Hi there! I’m benchmarking a GPU implementation of a function performing downconversion of a signal given a carrier signal replica. The original form of the function in the library looks like this:
julia> function downconvert!(
downconverted_signal::StructArray,
signal::StructArray,
carrier_replica::StructArray,
start_sample::Integer,
num_samples_left::Integer
)
for i = start_sample:num_samples_left + start_sample - 1
downconverted_signal.re[i] = signal.re[i] * carrier.re[i] + signal.im[i] * carrier.im[i]

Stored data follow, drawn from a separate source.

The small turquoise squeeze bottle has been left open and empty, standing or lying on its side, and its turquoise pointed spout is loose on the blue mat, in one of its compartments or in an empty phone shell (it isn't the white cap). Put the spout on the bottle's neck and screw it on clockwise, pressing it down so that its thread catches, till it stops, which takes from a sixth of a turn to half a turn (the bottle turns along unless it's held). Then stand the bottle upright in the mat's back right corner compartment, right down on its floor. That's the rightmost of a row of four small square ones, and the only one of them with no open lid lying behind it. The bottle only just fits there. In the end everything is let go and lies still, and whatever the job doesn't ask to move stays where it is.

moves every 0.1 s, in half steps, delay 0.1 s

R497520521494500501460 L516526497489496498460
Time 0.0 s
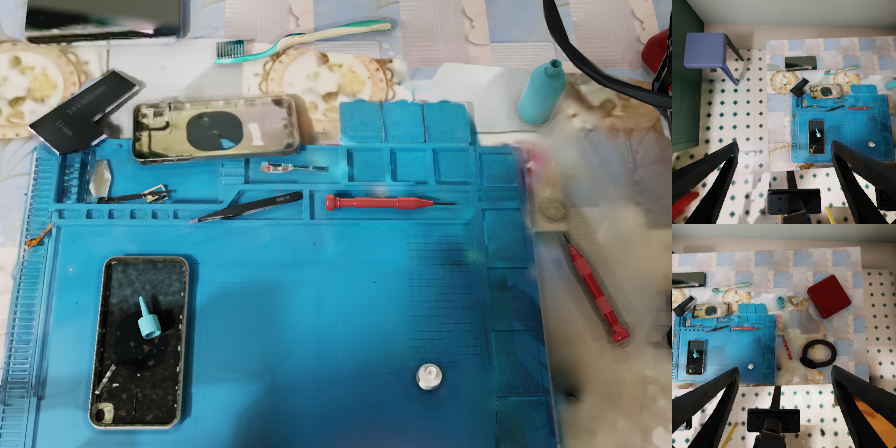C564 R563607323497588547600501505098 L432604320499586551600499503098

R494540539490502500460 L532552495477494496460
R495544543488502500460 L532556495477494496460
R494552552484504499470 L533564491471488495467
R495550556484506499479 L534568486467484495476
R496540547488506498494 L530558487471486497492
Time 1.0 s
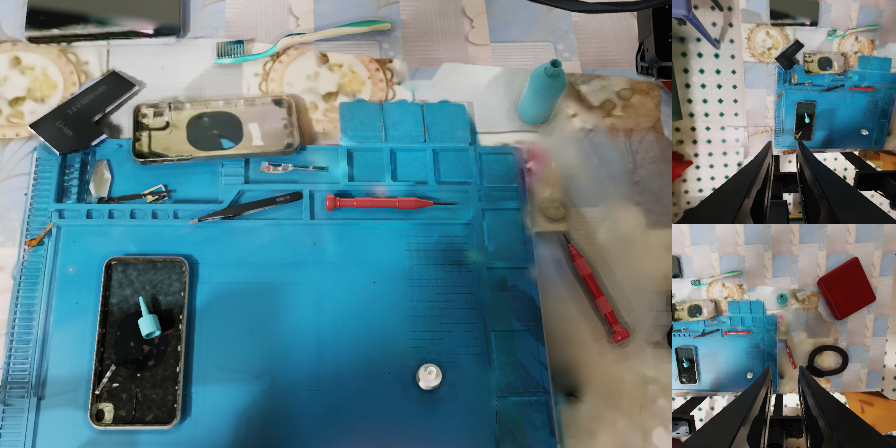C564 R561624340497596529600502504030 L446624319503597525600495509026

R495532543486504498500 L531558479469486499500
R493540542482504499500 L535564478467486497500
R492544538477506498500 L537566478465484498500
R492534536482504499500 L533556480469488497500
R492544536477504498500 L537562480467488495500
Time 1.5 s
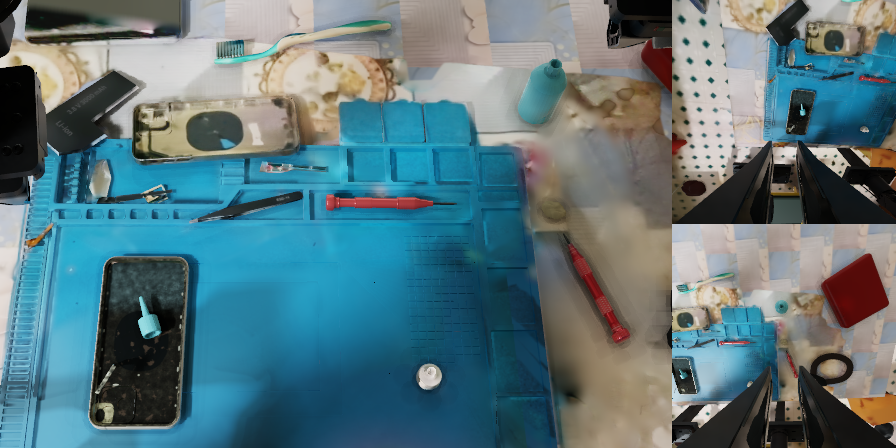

downconverted_signal.im[i] = signal.im[i] * carrier.re[i] - signal.re[i] * carrier.im[i]
end
return downconverted_signal
end
I’m trying out CuArrays to potentially better the performance. It doesn’t matter much if the downconversion gets performed in a specific range in the signal. Consider the for loop irrelevant. This is what I came up with:
julia> function downconvert2!(
downconverted_signal::CuArray{Complex{Float32}},
signal::CuArray{Complex{Float32}},
carrier::CuArray{Complex{Float32}},
start_sample::Integer,
num_samples_left::Integer
)
@. downconverted_signal = (real(signal) * real(carrier) + imag(signal) * imag(carrier))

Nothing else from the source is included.